What the independents can do (but too often don’t) that the big-box stores can’t, is what Gibson’s did for me while I was in Concord. They didn’t just special-order particular titles I asked for; over time, they actually changed their stock to include a much higher percentage of the kind of high-quality, well-written sf and fantasy that I like. Over time, I began to go in there and find books on the shelf that I would have special-ordered had I known about them, but I didn’t. And they’d pull books off the shelf and say, “Have you seen this yet?” and nearly every time they’d be right–it was something I wanted. B&N and Borders are never going to do that for me, and Amazon tries but has a much lower success rate. The problem is that too many independents aren’t trying to do this; they sell what they want to sell, and their prospective customers go to the big-box chains or to Amazon instead, where they may get the same poor service, but without the attitude, and they do get their books.
And a final note: you refer to independent bookstores now carrying used books, too, rather than exclusively new books, as if it were an obviously bad thing. Why? Why shouldn’t independents be trying to provide something that the big-box chains either can’t do, or can’t do as well?

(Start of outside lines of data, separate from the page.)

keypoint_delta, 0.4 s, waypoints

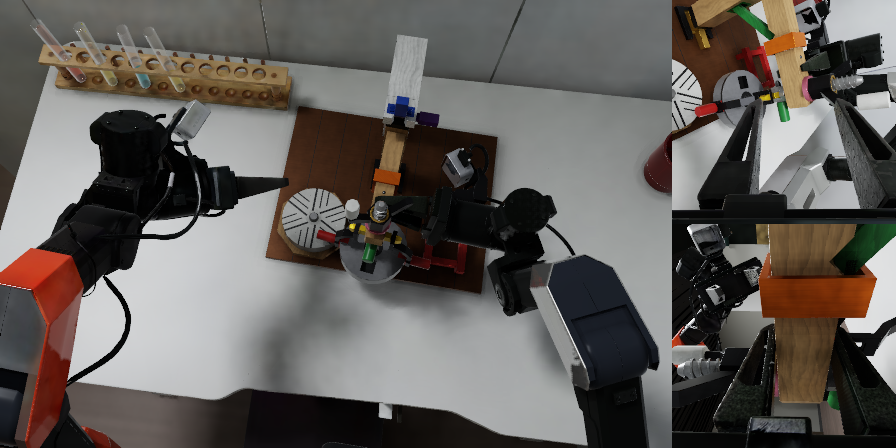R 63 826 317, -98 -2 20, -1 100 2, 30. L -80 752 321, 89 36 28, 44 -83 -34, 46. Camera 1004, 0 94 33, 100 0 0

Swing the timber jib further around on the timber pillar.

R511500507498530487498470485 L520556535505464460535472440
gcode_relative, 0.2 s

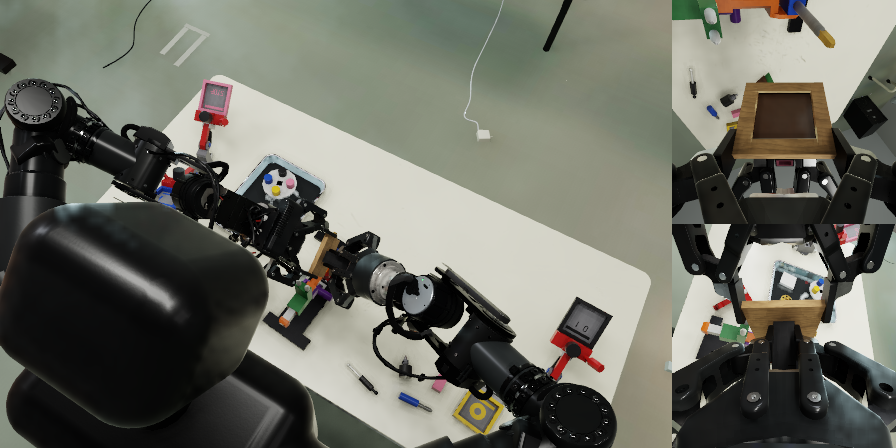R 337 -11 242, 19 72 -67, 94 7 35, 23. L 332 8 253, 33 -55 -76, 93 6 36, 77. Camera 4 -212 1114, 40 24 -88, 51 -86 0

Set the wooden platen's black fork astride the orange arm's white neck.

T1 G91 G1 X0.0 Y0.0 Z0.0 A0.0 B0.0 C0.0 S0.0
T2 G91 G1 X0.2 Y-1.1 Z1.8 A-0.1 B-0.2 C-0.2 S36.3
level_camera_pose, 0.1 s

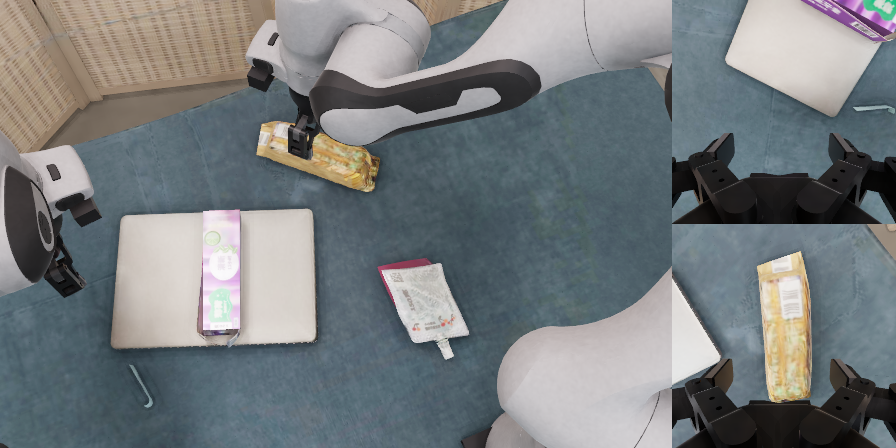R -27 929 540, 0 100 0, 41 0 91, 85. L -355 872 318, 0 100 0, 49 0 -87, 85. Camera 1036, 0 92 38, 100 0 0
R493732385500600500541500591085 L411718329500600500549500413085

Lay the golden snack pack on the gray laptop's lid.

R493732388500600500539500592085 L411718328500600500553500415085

How bookstores can survive…
It’s easy. Get technology.
So many of my used bookstores have no idea what’s on their shelves. I’ve *finally* found one store that has it together. They don’t have it setup so that I can easily scan their daily updates, but they do update their stuff everyday. They’ll hold books up to 7 days for me, and I can swing by on a Friday night and pick stuff up (yay, no shipping!). Needless to say, they’re going to be getting a *lot* more of my business than other stores.